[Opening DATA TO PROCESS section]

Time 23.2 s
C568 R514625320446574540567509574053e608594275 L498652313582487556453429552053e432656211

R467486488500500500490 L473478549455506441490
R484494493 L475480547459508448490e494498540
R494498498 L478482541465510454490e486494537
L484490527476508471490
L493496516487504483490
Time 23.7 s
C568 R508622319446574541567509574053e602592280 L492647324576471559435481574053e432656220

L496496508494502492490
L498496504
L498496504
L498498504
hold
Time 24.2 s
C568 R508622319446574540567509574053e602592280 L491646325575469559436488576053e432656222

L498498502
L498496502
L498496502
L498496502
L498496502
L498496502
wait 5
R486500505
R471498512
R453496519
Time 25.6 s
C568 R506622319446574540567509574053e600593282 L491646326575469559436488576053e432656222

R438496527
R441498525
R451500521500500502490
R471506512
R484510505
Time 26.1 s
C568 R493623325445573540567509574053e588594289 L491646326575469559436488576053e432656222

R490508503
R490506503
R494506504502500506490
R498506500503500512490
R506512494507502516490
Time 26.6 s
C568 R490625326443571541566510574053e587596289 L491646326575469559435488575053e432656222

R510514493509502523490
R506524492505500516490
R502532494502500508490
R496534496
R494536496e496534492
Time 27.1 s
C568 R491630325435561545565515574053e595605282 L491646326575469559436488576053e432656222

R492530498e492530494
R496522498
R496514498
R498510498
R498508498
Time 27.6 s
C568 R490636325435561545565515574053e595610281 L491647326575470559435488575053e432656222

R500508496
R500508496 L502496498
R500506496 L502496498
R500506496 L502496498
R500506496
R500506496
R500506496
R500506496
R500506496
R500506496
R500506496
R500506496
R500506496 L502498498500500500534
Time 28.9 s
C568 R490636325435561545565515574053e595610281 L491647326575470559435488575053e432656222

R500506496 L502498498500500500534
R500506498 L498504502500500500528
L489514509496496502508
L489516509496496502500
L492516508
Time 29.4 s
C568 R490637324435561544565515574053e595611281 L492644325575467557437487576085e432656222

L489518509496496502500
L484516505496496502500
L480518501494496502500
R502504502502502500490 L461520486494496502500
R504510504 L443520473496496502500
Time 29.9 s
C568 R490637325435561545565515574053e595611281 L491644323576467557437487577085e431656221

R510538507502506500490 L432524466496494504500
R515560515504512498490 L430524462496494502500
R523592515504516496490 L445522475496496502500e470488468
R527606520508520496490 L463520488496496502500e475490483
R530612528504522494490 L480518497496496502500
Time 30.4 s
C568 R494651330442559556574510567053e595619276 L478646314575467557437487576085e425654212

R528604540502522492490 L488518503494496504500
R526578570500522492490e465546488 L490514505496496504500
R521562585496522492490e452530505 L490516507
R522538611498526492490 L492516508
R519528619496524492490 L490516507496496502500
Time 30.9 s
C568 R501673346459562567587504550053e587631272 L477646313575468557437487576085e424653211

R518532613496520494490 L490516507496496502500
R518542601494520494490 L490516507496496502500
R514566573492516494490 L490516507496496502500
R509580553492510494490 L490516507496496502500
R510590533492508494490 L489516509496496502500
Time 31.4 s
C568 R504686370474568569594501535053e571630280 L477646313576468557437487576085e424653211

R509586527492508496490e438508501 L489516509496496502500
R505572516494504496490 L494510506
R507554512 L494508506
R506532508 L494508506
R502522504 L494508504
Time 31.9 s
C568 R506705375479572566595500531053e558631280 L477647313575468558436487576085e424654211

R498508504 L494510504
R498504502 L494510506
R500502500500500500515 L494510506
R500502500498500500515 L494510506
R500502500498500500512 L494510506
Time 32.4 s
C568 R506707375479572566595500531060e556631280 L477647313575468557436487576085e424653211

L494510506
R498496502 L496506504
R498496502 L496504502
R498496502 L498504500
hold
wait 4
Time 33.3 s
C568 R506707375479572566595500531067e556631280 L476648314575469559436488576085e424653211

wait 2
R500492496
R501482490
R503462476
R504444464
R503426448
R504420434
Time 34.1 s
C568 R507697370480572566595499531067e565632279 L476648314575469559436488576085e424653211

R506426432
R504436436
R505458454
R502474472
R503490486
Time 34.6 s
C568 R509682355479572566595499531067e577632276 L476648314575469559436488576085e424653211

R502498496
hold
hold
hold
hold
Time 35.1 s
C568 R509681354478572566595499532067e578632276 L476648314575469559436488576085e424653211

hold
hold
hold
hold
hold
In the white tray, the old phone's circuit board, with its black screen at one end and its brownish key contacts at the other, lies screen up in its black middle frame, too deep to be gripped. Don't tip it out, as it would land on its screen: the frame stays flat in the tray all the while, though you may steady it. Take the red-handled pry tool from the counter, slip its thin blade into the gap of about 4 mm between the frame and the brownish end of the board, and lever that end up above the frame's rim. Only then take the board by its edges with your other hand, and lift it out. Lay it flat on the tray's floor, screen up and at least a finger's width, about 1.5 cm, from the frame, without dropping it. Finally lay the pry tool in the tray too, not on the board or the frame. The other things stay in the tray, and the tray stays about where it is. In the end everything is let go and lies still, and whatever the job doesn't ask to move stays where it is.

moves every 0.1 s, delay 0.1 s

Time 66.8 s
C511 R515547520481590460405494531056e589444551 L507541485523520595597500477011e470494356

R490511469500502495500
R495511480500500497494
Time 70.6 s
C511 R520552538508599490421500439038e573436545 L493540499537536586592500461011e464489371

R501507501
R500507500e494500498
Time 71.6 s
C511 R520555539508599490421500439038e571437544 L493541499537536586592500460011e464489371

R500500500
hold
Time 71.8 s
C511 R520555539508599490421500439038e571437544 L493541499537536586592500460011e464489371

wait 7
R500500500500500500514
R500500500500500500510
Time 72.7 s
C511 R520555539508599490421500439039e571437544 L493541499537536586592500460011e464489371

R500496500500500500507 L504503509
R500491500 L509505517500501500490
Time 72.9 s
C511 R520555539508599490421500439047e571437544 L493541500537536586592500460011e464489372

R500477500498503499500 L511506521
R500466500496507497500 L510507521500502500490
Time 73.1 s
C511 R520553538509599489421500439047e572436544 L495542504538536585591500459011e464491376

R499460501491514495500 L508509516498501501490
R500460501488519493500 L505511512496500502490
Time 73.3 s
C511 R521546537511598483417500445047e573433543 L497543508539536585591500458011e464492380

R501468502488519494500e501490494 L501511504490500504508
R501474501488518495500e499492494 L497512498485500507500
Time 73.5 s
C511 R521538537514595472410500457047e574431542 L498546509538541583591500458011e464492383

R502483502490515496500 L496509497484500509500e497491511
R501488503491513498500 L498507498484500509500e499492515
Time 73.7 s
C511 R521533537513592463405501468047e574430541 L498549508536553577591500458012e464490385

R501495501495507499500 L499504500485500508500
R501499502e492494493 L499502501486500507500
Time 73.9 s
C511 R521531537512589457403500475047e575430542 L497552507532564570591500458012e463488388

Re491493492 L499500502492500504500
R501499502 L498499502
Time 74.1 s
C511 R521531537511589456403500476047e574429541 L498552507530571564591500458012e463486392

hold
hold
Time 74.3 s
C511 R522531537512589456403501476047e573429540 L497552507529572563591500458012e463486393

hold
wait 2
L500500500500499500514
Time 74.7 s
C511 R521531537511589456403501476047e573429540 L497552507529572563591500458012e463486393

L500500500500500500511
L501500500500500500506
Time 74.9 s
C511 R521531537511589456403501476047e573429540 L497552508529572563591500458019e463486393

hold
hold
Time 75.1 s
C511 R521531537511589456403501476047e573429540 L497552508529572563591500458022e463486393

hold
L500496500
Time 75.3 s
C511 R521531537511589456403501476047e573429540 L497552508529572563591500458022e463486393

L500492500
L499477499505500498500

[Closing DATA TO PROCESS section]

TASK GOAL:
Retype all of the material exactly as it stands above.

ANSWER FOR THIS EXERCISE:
Time 23.2 s
C568 R514625320446574540567509574053e608594275 L498652313582487556453429552053e432656211

R467486488500500500490 L473478549455506441490
R484494493 L475480547459508448490e494498540
R494498498 L478482541465510454490e486494537
L484490527476508471490
L493496516487504483490
Time 23.7 s
C568 R508622319446574541567509574053e602592280 L492647324576471559435481574053e432656220

L496496508494502492490
L498496504
L498496504
L498498504
hold
Time 24.2 s
C568 R508622319446574540567509574053e602592280 L491646325575469559436488576053e432656222

L498498502
L498496502
L498496502
L498496502
L498496502
L498496502
wait 5
R486500505
R471498512
R453496519
Time 25.6 s
C568 R506622319446574540567509574053e600593282 L491646326575469559436488576053e432656222

R438496527
R441498525
R451500521500500502490
R471506512
R484510505
Time 26.1 s
C568 R493623325445573540567509574053e588594289 L491646326575469559436488576053e432656222

R490508503
R490506503
R494506504502500506490
R498506500503500512490
R506512494507502516490
Time 26.6 s
C568 R490625326443571541566510574053e587596289 L491646326575469559435488575053e432656222

R510514493509502523490
R506524492505500516490
R502532494502500508490
R496534496
R494536496e496534492
Time 27.1 s
C568 R491630325435561545565515574053e595605282 L491646326575469559436488576053e432656222

R492530498e492530494
R496522498
R496514498
R498510498
R498508498
Time 27.6 s
C568 R490636325435561545565515574053e595610281 L491647326575470559435488575053e432656222

R500508496
R500508496 L502496498
R500506496 L502496498
R500506496 L502496498
R500506496
R500506496
R500506496
R500506496
R500506496
R500506496
R500506496
R500506496
R500506496 L502498498500500500534
Time 28.9 s
C568 R490636325435561545565515574053e595610281 L491647326575470559435488575053e432656222

R500506496 L502498498500500500534
R500506498 L498504502500500500528
L489514509496496502508
L489516509496496502500
L492516508
Time 29.4 s
C568 R490637324435561544565515574053e595611281 L492644325575467557437487576085e432656222

L489518509496496502500
L484516505496496502500
L480518501494496502500
R502504502502502500490 L461520486494496502500
R504510504 L443520473496496502500
Time 29.9 s
C568 R490637325435561545565515574053e595611281 L491644323576467557437487577085e431656221

R510538507502506500490 L432524466496494504500
R515560515504512498490 L430524462496494502500
R523592515504516496490 L445522475496496502500e470488468
R527606520508520496490 L463520488496496502500e475490483
R530612528504522494490 L480518497496496502500
Time 30.4 s
C568 R494651330442559556574510567053e595619276 L478646314575467557437487576085e425654212

R528604540502522492490 L488518503494496504500
R526578570500522492490e465546488 L490514505496496504500
R521562585496522492490e452530505 L490516507
R522538611498526492490 L492516508
R519528619496524492490 L490516507496496502500
Time 30.9 s
C568 R501673346459562567587504550053e587631272 L477646313575468557437487576085e424653211

R518532613496520494490 L490516507496496502500
R518542601494520494490 L490516507496496502500
R514566573492516494490 L490516507496496502500
R509580553492510494490 L490516507496496502500
R510590533492508494490 L489516509496496502500
Time 31.4 s
C568 R504686370474568569594501535053e571630280 L477646313576468557437487576085e424653211

R509586527492508496490e438508501 L489516509496496502500
R505572516494504496490 L494510506
R507554512 L494508506
R506532508 L494508506
R502522504 L494508504
Time 31.9 s
C568 R506705375479572566595500531053e558631280 L477647313575468558436487576085e424654211

R498508504 L494510504
R498504502 L494510506
R500502500500500500515 L494510506
R500502500498500500515 L494510506
R500502500498500500512 L494510506
Time 32.4 s
C568 R506707375479572566595500531060e556631280 L477647313575468557436487576085e424653211

L494510506
R498496502 L496506504
R498496502 L496504502
R498496502 L498504500
hold
wait 4
Time 33.3 s
C568 R506707375479572566595500531067e556631280 L476648314575469559436488576085e424653211

wait 2
R500492496
R501482490
R503462476
R504444464
R503426448
R504420434
Time 34.1 s
C568 R507697370480572566595499531067e565632279 L476648314575469559436488576085e424653211

R506426432
R504436436
R505458454
R502474472
R503490486
Time 34.6 s
C568 R509682355479572566595499531067e577632276 L476648314575469559436488576085e424653211

R502498496
hold
hold
hold
hold
Time 35.1 s
C568 R509681354478572566595499532067e578632276 L476648314575469559436488576085e424653211

hold
hold
hold
hold
hold
In the white tray, the old phone's circuit board, with its black screen at one end and its brownish key contacts at the other, lies screen up in its black middle frame, too deep to be gripped. Don't tip it out, as it would land on its screen: the frame stays flat in the tray all the while, though you may steady it. Take the red-handled pry tool from the counter, slip its thin blade into the gap of about 4 mm between the frame and the brownish end of the board, and lever that end up above the frame's rim. Only then take the board by its edges with your other hand, and lift it out. Lay it flat on the tray's floor, screen up and at least a finger's width, about 1.5 cm, from the frame, without dropping it. Finally lay the pry tool in the tray too, not on the board or the frame. The other things stay in the tray, and the tray stays about where it is. In the end everything is let go and lies still, and whatever the job doesn't ask to move stays where it is.

moves every 0.1 s, delay 0.1 s

Time 66.8 s
C511 R515547520481590460405494531056e589444551 L507541485523520595597500477011e470494356

R490511469500502495500
R495511480500500497494
Time 70.6 s
C511 R520552538508599490421500439038e573436545 L493540499537536586592500461011e464489371

R501507501
R500507500e494500498
Time 71.6 s
C511 R520555539508599490421500439038e571437544 L493541499537536586592500460011e464489371

R500500500
hold
Time 71.8 s
C511 R520555539508599490421500439038e571437544 L493541499537536586592500460011e464489371

wait 7
R500500500500500500514
R500500500500500500510
Time 72.7 s
C511 R520555539508599490421500439039e571437544 L493541499537536586592500460011e464489371

R500496500500500500507 L504503509
R500491500 L509505517500501500490
Time 72.9 s
C511 R520555539508599490421500439047e571437544 L493541500537536586592500460011e464489372

R500477500498503499500 L511506521
R500466500496507497500 L510507521500502500490
Time 73.1 s
C511 R520553538509599489421500439047e572436544 L495542504538536585591500459011e464491376

R499460501491514495500 L508509516498501501490
R500460501488519493500 L505511512496500502490
Time 73.3 s
C511 R521546537511598483417500445047e573433543 L497543508539536585591500458011e464492380

R501468502488519494500e501490494 L501511504490500504508
R501474501488518495500e499492494 L497512498485500507500
Time 73.5 s
C511 R521538537514595472410500457047e574431542 L498546509538541583591500458011e464492383

R502483502490515496500 L496509497484500509500e497491511
R501488503491513498500 L498507498484500509500e499492515
Time 73.7 s
C511 R521533537513592463405501468047e574430541 L498549508536553577591500458012e464490385

R501495501495507499500 L499504500485500508500
R501499502e492494493 L499502501486500507500
Time 73.9 s
C511 R521531537512589457403500475047e575430542 L497552507532564570591500458012e463488388

Re491493492 L499500502492500504500
R501499502 L498499502
Time 74.1 s
C511 R521531537511589456403500476047e574429541 L498552507530571564591500458012e463486392

hold
hold
Time 74.3 s
C511 R522531537512589456403501476047e573429540 L497552507529572563591500458012e463486393

hold
wait 2
L500500500500499500514
Time 74.7 s
C511 R521531537511589456403501476047e573429540 L497552507529572563591500458012e463486393

L500500500500500500511
L501500500500500500506
Time 74.9 s
C511 R521531537511589456403501476047e573429540 L497552508529572563591500458019e463486393

hold
hold
Time 75.1 s
C511 R521531537511589456403501476047e573429540 L497552508529572563591500458022e463486393

hold
L500496500
Time 75.3 s
C511 R521531537511589456403501476047e573429540 L497552508529572563591500458022e463486393

L500492500
L499477499505500498500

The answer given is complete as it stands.